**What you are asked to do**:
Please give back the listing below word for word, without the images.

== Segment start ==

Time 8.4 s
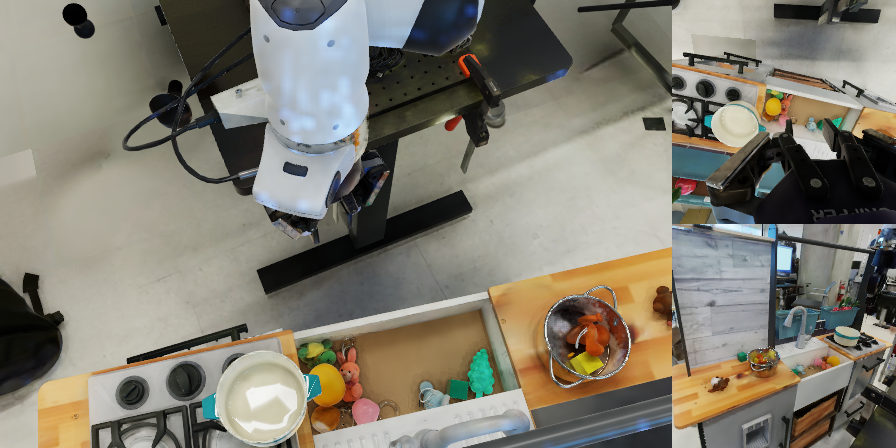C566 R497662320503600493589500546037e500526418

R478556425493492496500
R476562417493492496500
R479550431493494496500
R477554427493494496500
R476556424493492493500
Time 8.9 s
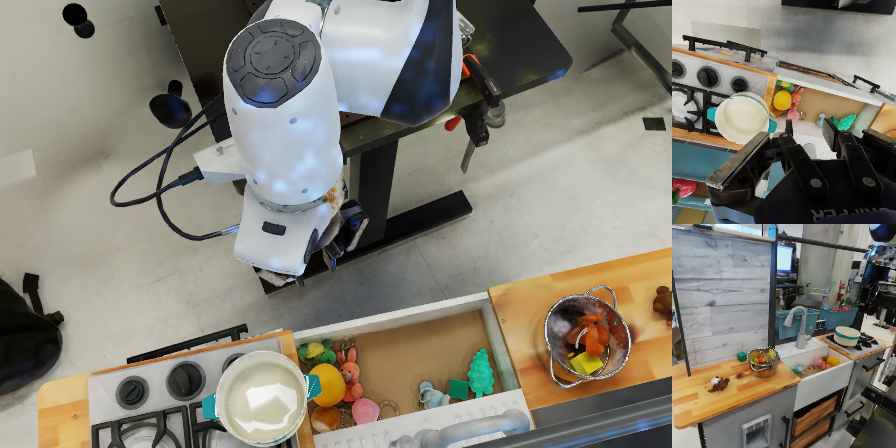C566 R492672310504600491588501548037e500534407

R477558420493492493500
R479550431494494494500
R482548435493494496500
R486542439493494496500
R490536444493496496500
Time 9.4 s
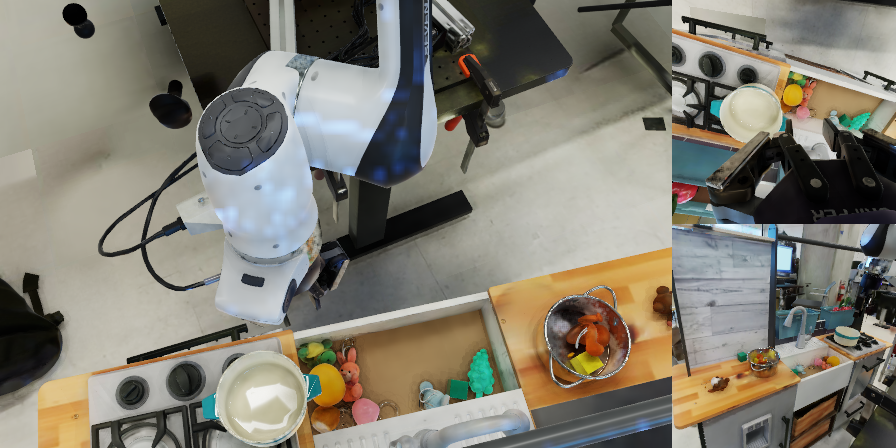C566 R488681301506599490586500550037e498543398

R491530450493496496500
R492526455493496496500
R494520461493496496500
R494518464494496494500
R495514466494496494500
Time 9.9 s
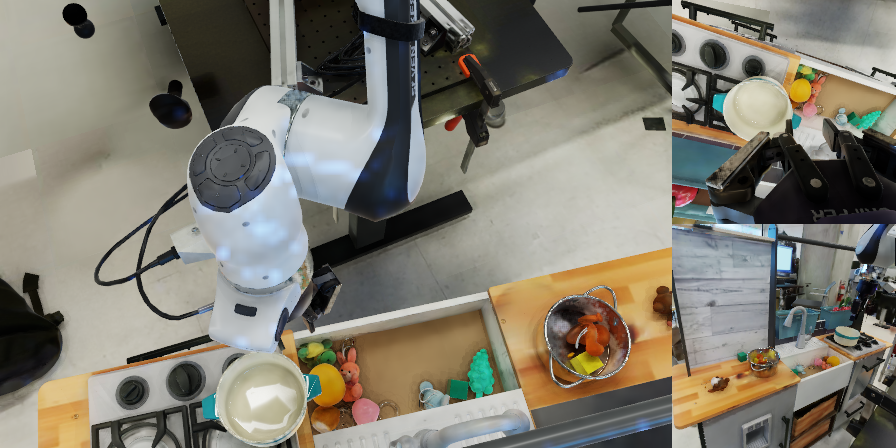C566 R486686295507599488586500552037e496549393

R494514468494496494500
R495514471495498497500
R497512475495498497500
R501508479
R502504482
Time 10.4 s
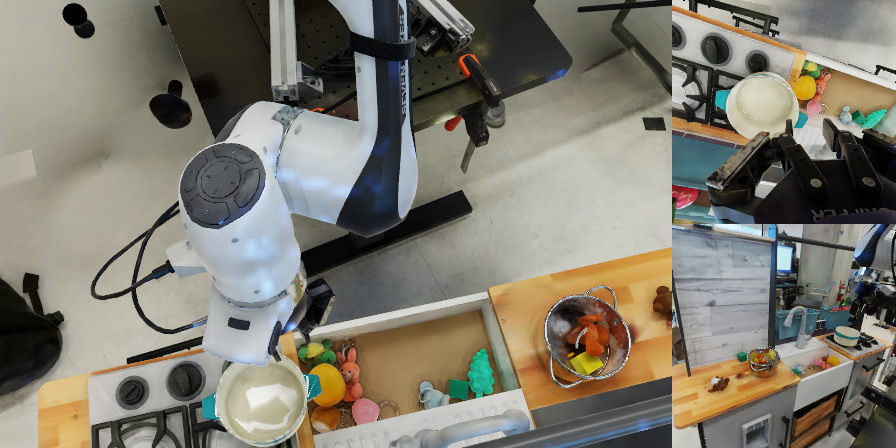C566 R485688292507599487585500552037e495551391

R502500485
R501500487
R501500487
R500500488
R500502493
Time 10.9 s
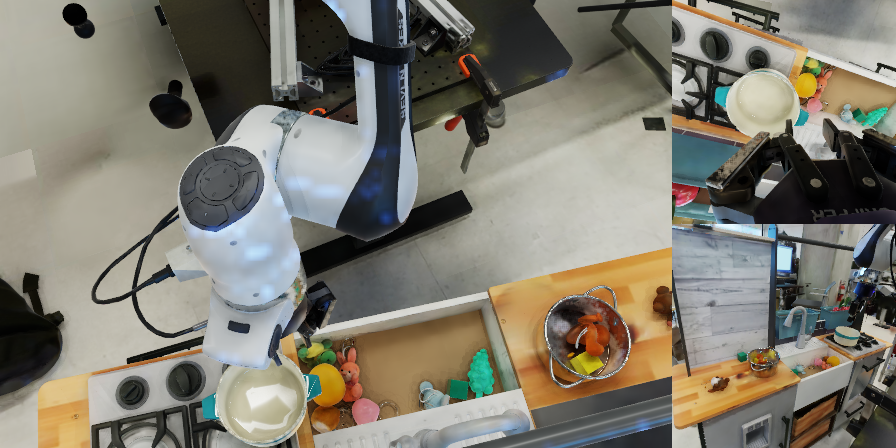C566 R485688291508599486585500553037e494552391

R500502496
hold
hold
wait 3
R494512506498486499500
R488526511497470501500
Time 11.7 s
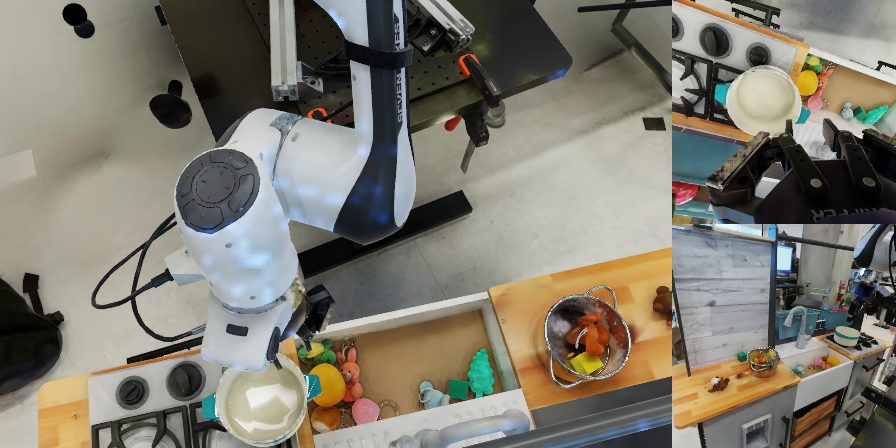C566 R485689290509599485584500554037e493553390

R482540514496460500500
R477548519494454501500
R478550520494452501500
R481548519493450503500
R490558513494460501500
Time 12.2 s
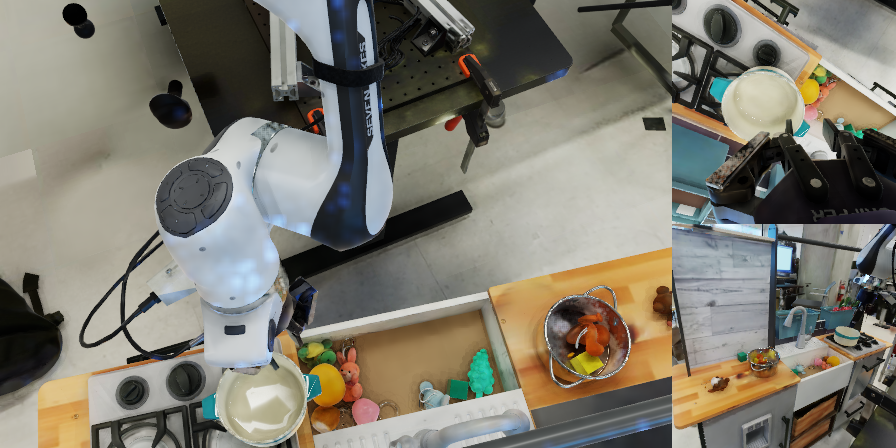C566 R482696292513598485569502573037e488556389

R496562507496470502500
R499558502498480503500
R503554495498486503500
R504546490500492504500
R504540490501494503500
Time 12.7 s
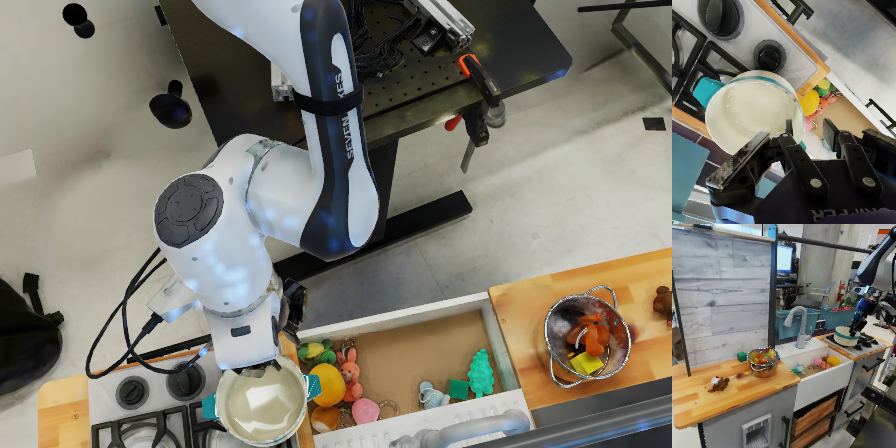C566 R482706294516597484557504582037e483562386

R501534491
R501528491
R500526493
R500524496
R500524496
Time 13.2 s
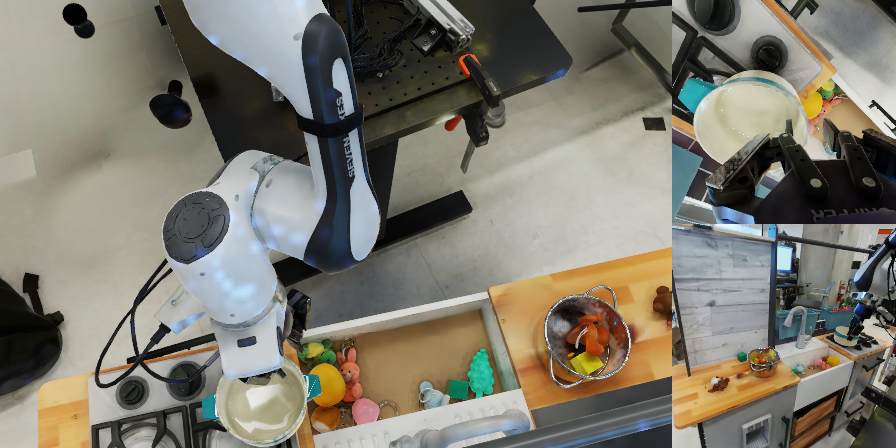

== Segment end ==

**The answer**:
Time 8.4 s
C566 R497662320503600493589500546037e500526418

R478556425493492496500
R476562417493492496500
R479550431493494496500
R477554427493494496500
R476556424493492493500
Time 8.9 s
C566 R492672310504600491588501548037e500534407

R477558420493492493500
R479550431494494494500
R482548435493494496500
R486542439493494496500
R490536444493496496500
Time 9.4 s
C566 R488681301506599490586500550037e498543398

R491530450493496496500
R492526455493496496500
R494520461493496496500
R494518464494496494500
R495514466494496494500
Time 9.9 s
C566 R486686295507599488586500552037e496549393

R494514468494496494500
R495514471495498497500
R497512475495498497500
R501508479
R502504482
Time 10.4 s
C566 R485688292507599487585500552037e495551391

R502500485
R501500487
R501500487
R500500488
R500502493
Time 10.9 s
C566 R485688291508599486585500553037e494552391

R500502496
hold
hold
wait 3
R494512506498486499500
R488526511497470501500
Time 11.7 s
C566 R485689290509599485584500554037e493553390

R482540514496460500500
R477548519494454501500
R478550520494452501500
R481548519493450503500
R490558513494460501500
Time 12.2 s
C566 R482696292513598485569502573037e488556389

R496562507496470502500
R499558502498480503500
R503554495498486503500
R504546490500492504500
R504540490501494503500
Time 12.7 s
C566 R482706294516597484557504582037e483562386

R501534491
R501528491
R500526493
R500524496
R500524496
Time 13.2 s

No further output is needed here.